The Howard Government has marked out industrial relations as one of its big reform goals in its fourth term – a term where it will enjoy the unusual luxury of a clear legislative path in the Senate.
The key question will be whether this extension of the government’s “reform” agenda which began in 1996 will be of long-term benefit to Australia’s employed and unemployed, or pave the way for Australia to follow the questionable American path of absolute flexibility of the labour market.
At its best, the American system is truly responsive to the needs of its massive and dynamic economy.

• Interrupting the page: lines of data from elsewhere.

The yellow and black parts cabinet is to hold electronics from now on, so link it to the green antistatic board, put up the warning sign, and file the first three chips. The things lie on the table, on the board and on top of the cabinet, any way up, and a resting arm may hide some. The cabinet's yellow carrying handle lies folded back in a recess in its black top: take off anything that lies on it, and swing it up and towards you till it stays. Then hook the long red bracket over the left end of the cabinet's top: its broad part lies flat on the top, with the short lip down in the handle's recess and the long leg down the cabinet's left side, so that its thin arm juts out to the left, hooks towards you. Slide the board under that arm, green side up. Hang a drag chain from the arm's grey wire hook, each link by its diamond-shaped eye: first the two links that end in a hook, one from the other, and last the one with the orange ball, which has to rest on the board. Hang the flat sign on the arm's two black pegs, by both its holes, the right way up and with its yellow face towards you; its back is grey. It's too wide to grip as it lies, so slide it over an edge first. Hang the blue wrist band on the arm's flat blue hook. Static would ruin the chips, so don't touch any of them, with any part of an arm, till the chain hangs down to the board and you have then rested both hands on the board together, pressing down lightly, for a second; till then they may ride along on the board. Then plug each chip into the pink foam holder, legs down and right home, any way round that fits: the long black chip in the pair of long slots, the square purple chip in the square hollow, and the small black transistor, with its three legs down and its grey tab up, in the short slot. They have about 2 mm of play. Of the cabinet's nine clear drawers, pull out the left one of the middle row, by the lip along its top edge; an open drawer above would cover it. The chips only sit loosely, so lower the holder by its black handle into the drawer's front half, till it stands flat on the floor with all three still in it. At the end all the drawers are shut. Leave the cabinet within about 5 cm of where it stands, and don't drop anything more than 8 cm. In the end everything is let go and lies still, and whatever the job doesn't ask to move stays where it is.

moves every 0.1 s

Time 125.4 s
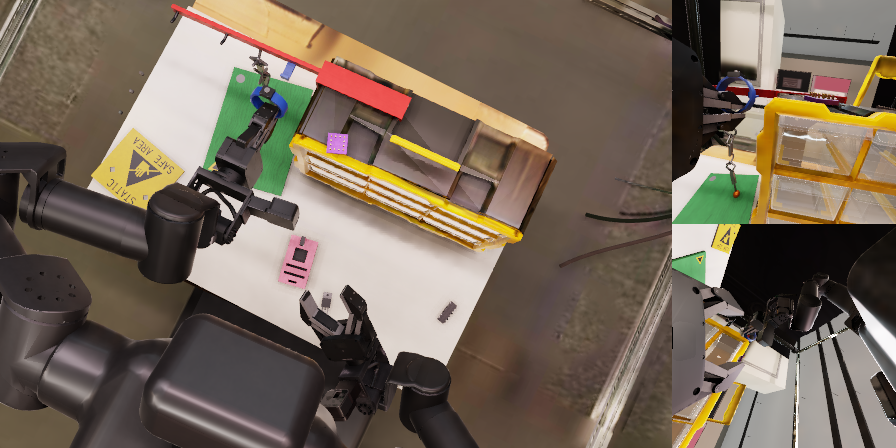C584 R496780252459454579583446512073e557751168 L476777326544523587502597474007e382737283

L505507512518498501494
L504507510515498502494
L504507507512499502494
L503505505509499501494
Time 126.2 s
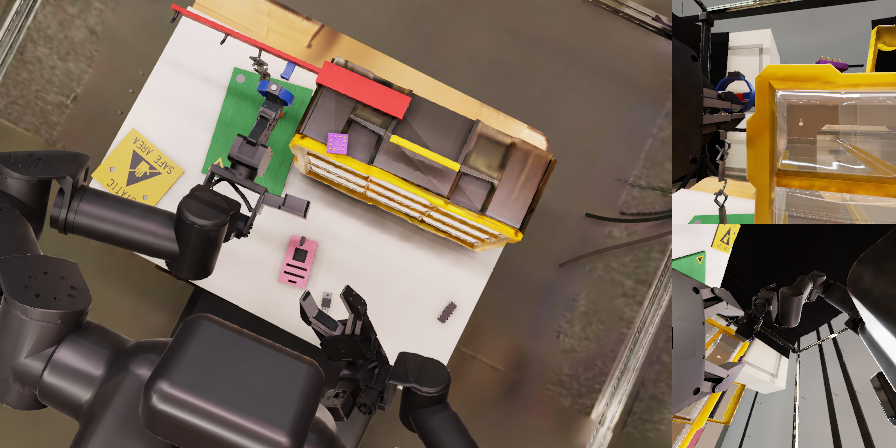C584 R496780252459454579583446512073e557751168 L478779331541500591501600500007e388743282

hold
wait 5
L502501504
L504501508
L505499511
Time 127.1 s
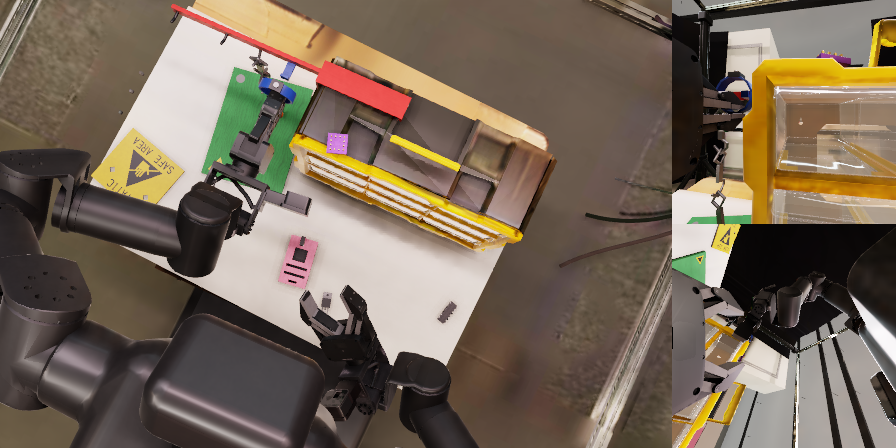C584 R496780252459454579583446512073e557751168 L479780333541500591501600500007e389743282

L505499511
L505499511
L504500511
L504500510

Its workers are flexible, they change jobs and locations frequently; business is not bound up by complex awards and industrial procedures; wage rises are tied to productivity and very often negotiated by the business itself without recourse to unions or government commissions.
At its worst, America offers a pitiful minimum wage of $3.50 an hour, minimal extra benefits such as long-service leave or even holidays, together with no long-term government social security safety net.

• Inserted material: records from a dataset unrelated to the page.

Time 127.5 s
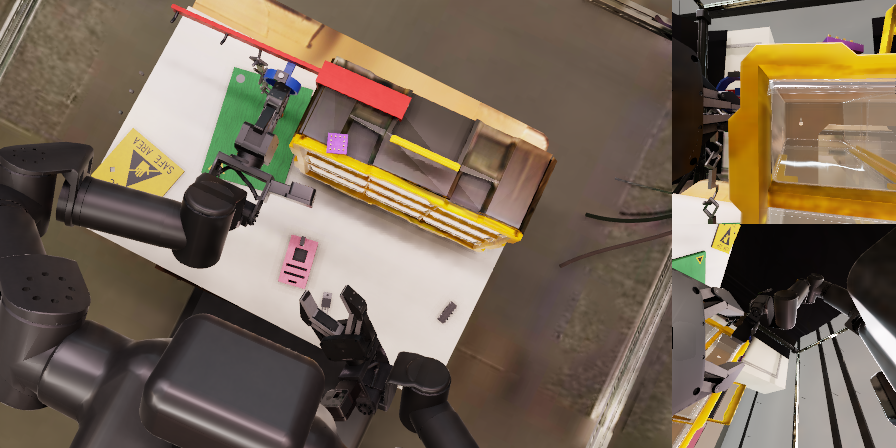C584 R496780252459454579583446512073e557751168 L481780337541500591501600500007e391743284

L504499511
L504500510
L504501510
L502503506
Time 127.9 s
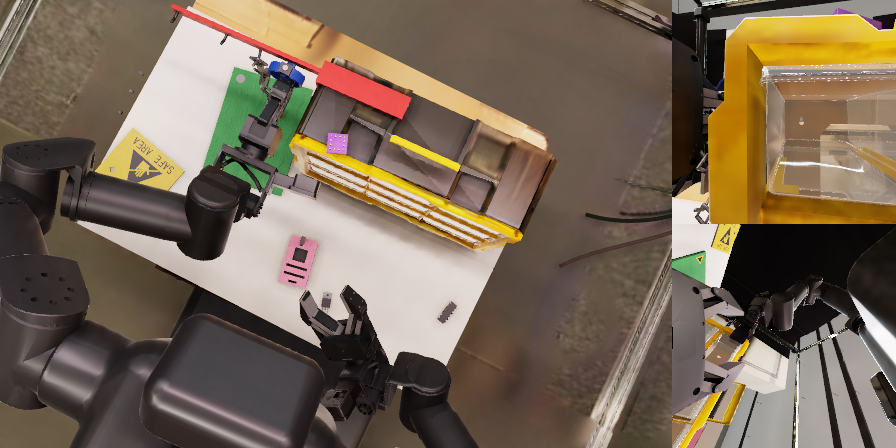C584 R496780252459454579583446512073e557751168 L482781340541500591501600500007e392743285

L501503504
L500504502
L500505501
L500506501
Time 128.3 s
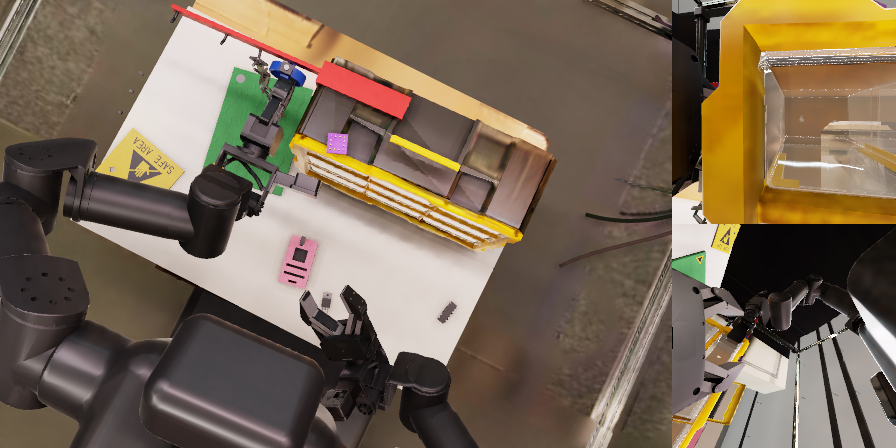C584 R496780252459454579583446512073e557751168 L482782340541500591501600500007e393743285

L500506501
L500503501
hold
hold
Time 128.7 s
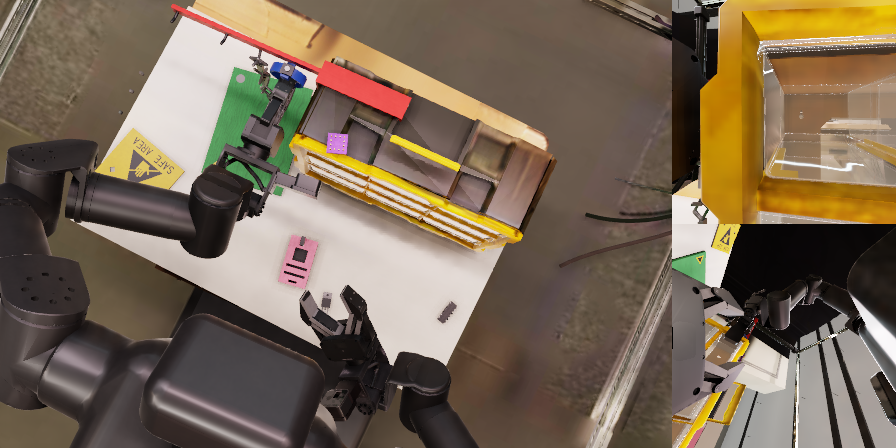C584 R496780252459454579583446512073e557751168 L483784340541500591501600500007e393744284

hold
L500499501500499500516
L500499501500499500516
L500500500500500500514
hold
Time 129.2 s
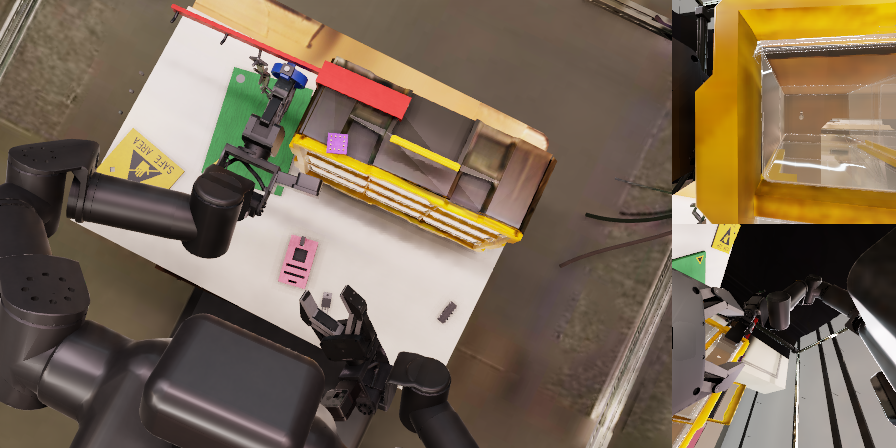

The US system produces an economy which benefits the bulk of the population, and makes many people very rich, but which also locks tens of millions into the misery of merely existing in a low-paid underclass.
Indeed, the American system treats workers just like any other commodity – wages rise and fall and jobs come and go in line with “the market”.
For more than a century, Australia has adopted a different model with much greater government intervention and concern for the common good of workers.
On the other hand, the Australian system has certainly had its shortcomings, not least of which have been bloody-minded and selfish unions which have abused the system and sometimes sabotaged the economy for their own base purposes.
The task of workplace relations reform has been given to Victorian federal Liberal MP, Kevin Andrews.
There are also senior government ministers who are enthusiastic about following the American path. However, Mr Andrews appeared to make a good start recently in outlining the government’s vision at a Committee for Economic Development of Australia (CEDA) gathering in Melbourne.
“The workplace relations system is inextricably linked with the social good of job creation, which in turn is a foundation and expression of human dignity,” he said.
Indeed any economic model should be predicated on the notion of the ability of people to earn a decent living and support a family.
The Australian system – for all its faults – has endeavoured to pursue that goal.
However, Mr Andrews argues that Australia’s unique system of conciliation and arbitration was born in the 20th-century and designed for “the old economy”, which was heavily regulated and protected.
“The goal of the system in 1904 was simply to conciliate and arbitrate the rights of existing employers and employees,” he said. “One hundred years later, the goals of our workplace relations system should be much broader.”
To this end, the Howard Government wants to break up the “one-size-fits-all” approach to IR. Its aims include:
- A system which reduces the barriers to employment and the costs of employment and which has as its fundamental aim the growth of Australia’s productive capacity and the provision of work for all who are capable of it.
- A system in which employers and employees are encouraged to determine their own working arrangements and hours by looking to their common interests, rather than being stuck in an adversarial system.
- A system which reduces formalities, costs, and unwarranted interference by “third parties” (i.e., unions).
- A simple and genuine safety net, rather than a complex system of prescriptive and competing regulations.
Much of what Mr Andrews is saying has substantial weight, but there are major concerns including the prospect of the elimination or cutting of the minimum wage, and award provisions such as jury duty and long-service leave.
Australia can cut wages at the lower end, but it will never be able to “compete” with China or India. It can eliminate much of the baggage of yesterday’s industrial club and streamline the system, but the idea of “an umpire” has been a welcome part of Australia’s system.
The idea of a 14-year-old shop assistant proposing an individual contract or special conditions with a mega-giant like Coles or Woolworths without the help of a union is ludicrous.
With record low industrial disputation in Australia and low unemployment, the Howard Government should be careful not to be pushed into a complete dog-eat-dog world in workplace relations.